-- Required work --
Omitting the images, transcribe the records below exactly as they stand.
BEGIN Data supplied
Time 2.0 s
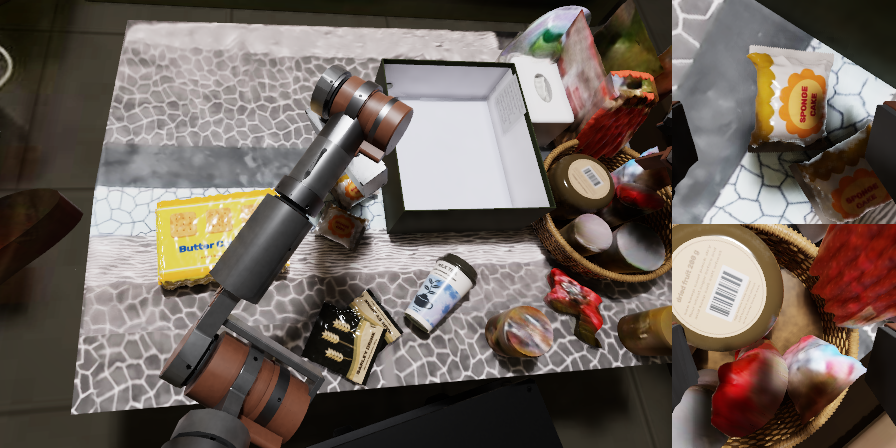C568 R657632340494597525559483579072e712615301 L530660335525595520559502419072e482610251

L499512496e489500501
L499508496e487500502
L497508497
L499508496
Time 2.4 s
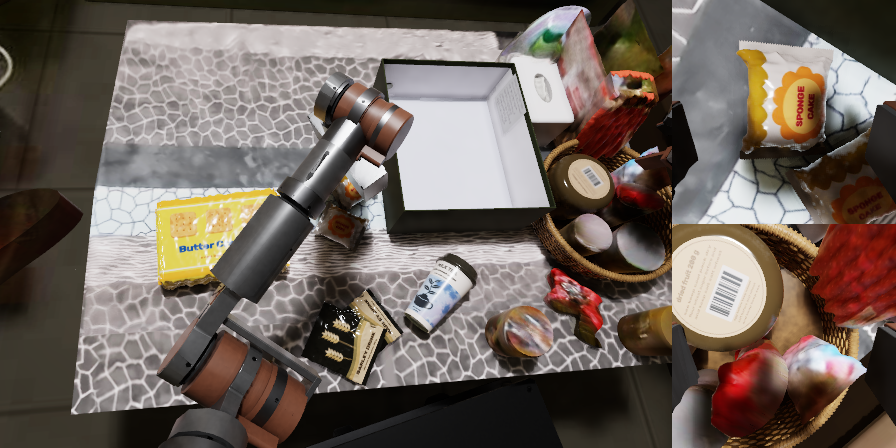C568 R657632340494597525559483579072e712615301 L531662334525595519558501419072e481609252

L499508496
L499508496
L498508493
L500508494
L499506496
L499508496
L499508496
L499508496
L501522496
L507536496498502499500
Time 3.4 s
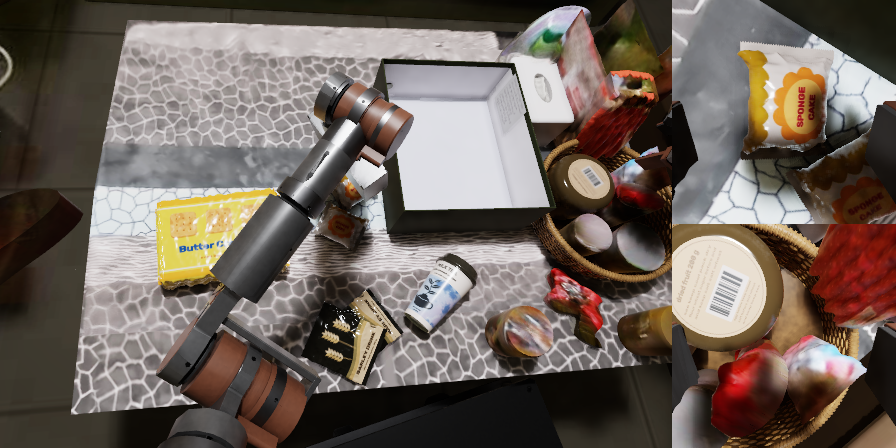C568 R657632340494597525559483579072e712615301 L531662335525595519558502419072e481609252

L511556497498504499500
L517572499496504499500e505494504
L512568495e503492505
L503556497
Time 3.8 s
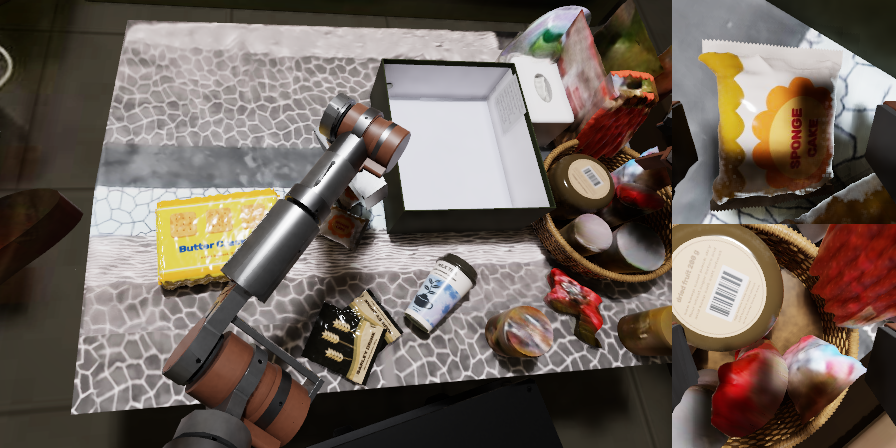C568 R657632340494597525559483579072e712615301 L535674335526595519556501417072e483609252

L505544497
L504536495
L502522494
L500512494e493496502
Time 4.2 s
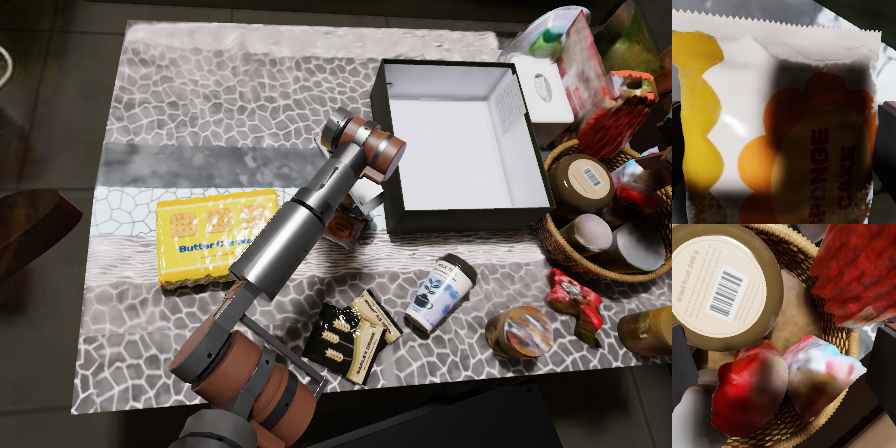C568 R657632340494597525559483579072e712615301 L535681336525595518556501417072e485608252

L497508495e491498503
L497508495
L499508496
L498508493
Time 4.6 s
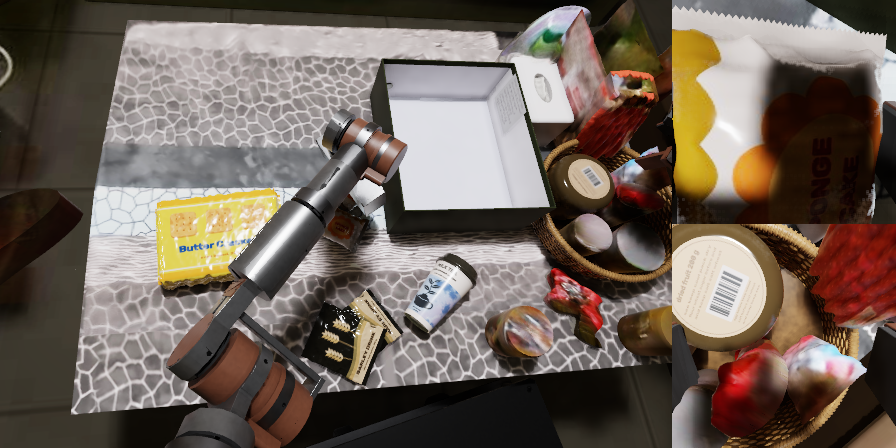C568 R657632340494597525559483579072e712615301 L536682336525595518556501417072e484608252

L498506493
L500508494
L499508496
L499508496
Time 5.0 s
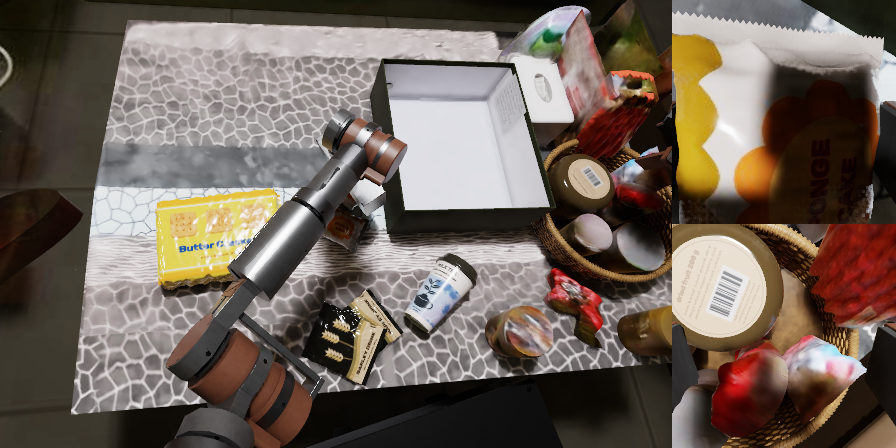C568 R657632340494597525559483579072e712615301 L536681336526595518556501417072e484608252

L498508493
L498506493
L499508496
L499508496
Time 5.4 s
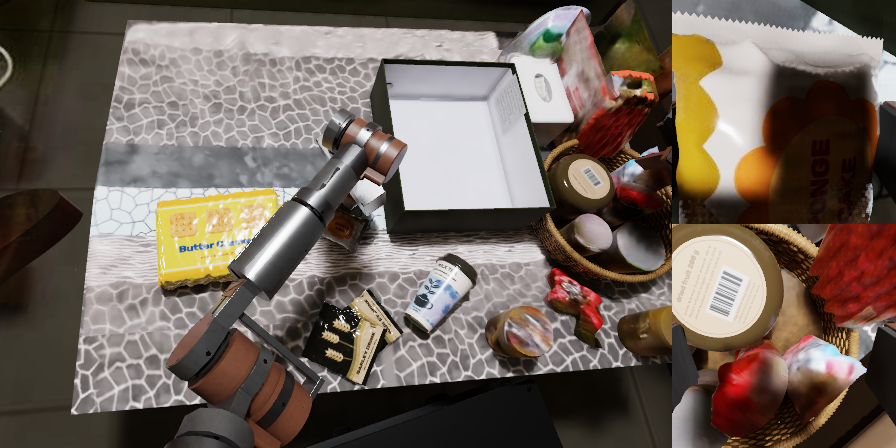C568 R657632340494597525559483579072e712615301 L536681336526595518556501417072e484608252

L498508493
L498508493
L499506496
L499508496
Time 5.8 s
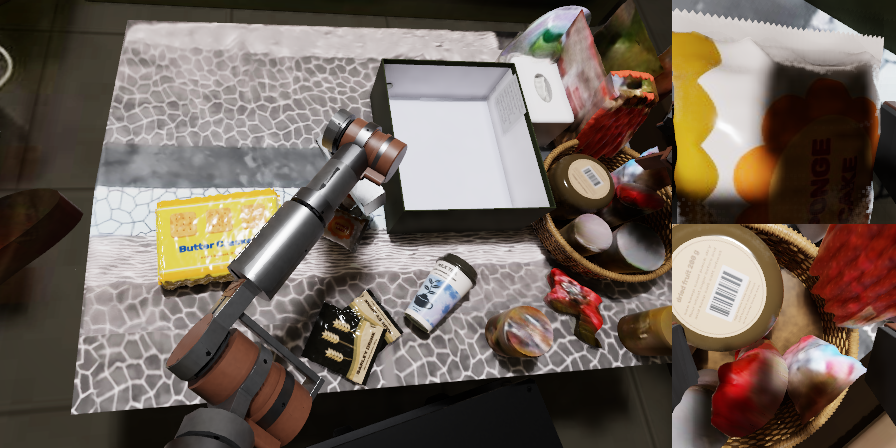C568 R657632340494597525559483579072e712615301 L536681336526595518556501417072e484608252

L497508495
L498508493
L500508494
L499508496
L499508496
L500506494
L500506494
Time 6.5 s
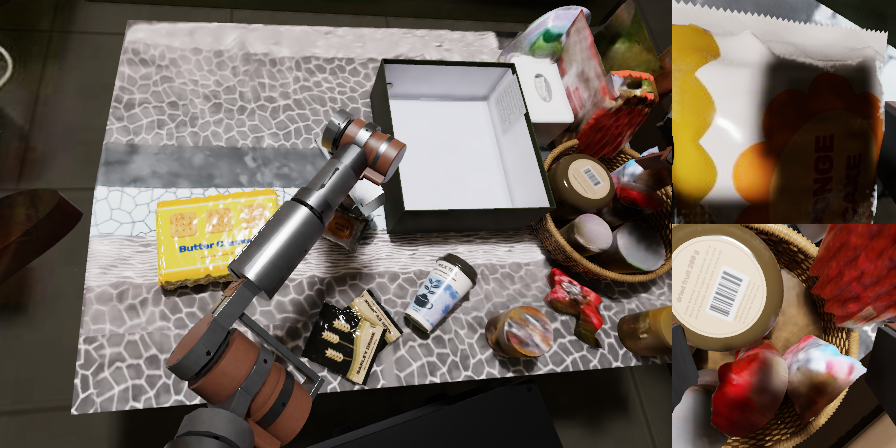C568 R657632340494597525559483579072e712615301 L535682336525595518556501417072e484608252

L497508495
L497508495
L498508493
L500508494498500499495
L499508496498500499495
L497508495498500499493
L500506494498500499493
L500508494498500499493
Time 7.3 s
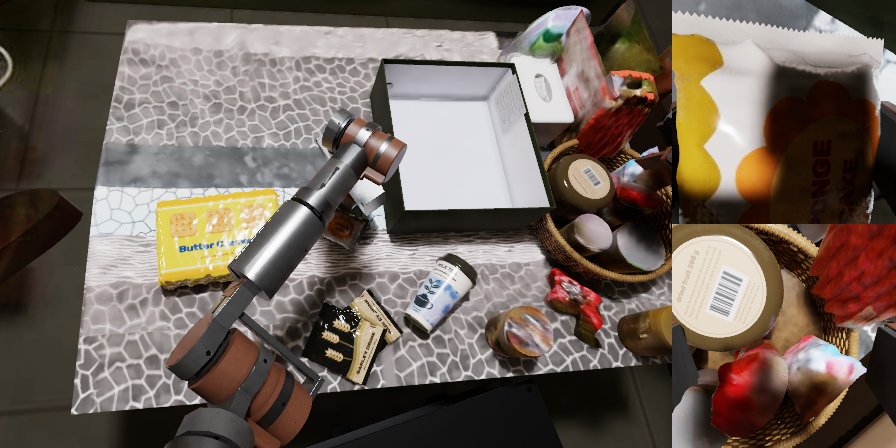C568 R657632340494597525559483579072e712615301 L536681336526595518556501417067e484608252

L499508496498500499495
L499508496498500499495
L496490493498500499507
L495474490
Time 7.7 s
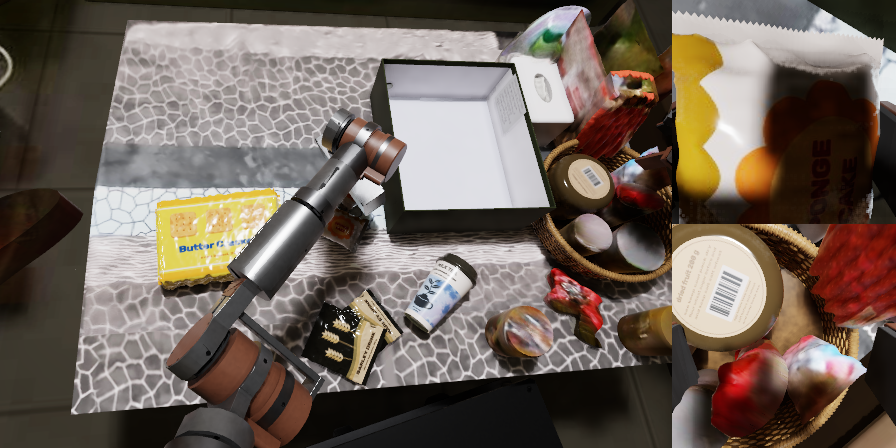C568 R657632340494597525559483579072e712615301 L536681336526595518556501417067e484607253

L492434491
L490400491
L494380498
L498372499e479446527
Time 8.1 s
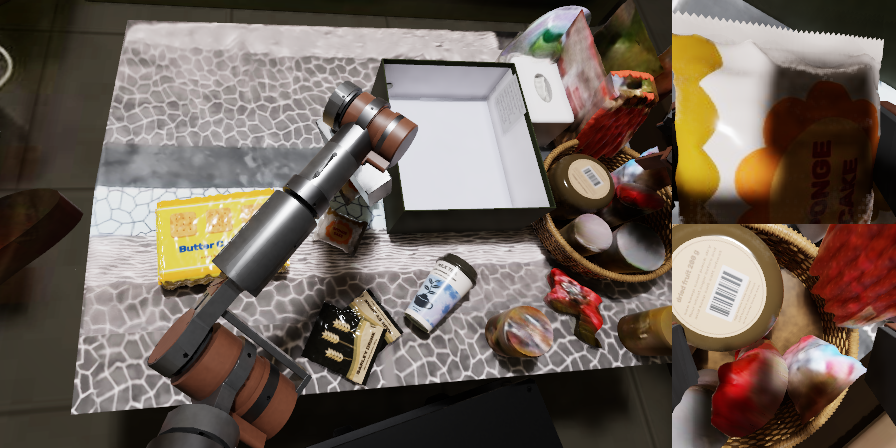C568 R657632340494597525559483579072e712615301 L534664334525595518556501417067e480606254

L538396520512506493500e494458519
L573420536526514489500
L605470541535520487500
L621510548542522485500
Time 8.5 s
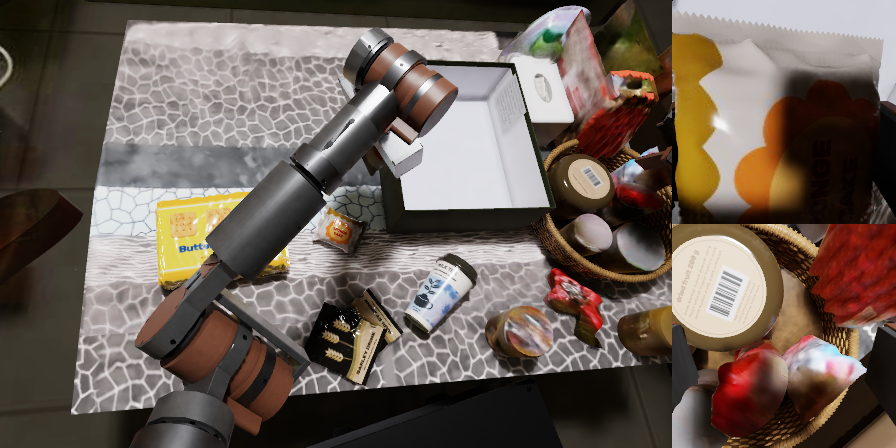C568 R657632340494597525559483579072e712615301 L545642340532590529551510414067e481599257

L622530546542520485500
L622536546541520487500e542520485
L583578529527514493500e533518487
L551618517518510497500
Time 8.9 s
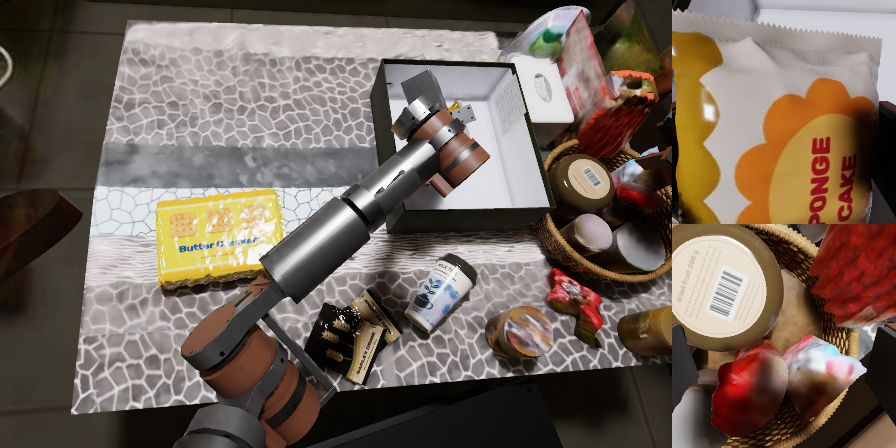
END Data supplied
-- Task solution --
Time 2.0 s
C568 R657632340494597525559483579072e712615301 L530660335525595520559502419072e482610251

L499512496e489500501
L499508496e487500502
L497508497
L499508496
Time 2.4 s
C568 R657632340494597525559483579072e712615301 L531662334525595519558501419072e481609252

L499508496
L499508496
L498508493
L500508494
L499506496
L499508496
L499508496
L499508496
L501522496
L507536496498502499500
Time 3.4 s
C568 R657632340494597525559483579072e712615301 L531662335525595519558502419072e481609252

L511556497498504499500
L517572499496504499500e505494504
L512568495e503492505
L503556497
Time 3.8 s
C568 R657632340494597525559483579072e712615301 L535674335526595519556501417072e483609252

L505544497
L504536495
L502522494
L500512494e493496502
Time 4.2 s
C568 R657632340494597525559483579072e712615301 L535681336525595518556501417072e485608252

L497508495e491498503
L497508495
L499508496
L498508493
Time 4.6 s
C568 R657632340494597525559483579072e712615301 L536682336525595518556501417072e484608252

L498506493
L500508494
L499508496
L499508496
Time 5.0 s
C568 R657632340494597525559483579072e712615301 L536681336526595518556501417072e484608252

L498508493
L498506493
L499508496
L499508496
Time 5.4 s
C568 R657632340494597525559483579072e712615301 L536681336526595518556501417072e484608252

L498508493
L498508493
L499506496
L499508496
Time 5.8 s
C568 R657632340494597525559483579072e712615301 L536681336526595518556501417072e484608252

L497508495
L498508493
L500508494
L499508496
L499508496
L500506494
L500506494
Time 6.5 s
C568 R657632340494597525559483579072e712615301 L535682336525595518556501417072e484608252

L497508495
L497508495
L498508493
L500508494498500499495
L499508496498500499495
L497508495498500499493
L500506494498500499493
L500508494498500499493
Time 7.3 s
C568 R657632340494597525559483579072e712615301 L536681336526595518556501417067e484608252

L499508496498500499495
L499508496498500499495
L496490493498500499507
L495474490
Time 7.7 s
C568 R657632340494597525559483579072e712615301 L536681336526595518556501417067e484607253

L492434491
L490400491
L494380498
L498372499e479446527
Time 8.1 s
C568 R657632340494597525559483579072e712615301 L534664334525595518556501417067e480606254

L538396520512506493500e494458519
L573420536526514489500
L605470541535520487500
L621510548542522485500
Time 8.5 s
C568 R657632340494597525559483579072e712615301 L545642340532590529551510414067e481599257

L622530546542520485500
L622536546541520487500e542520485
L583578529527514493500e533518487
L551618517518510497500
Time 8.9 s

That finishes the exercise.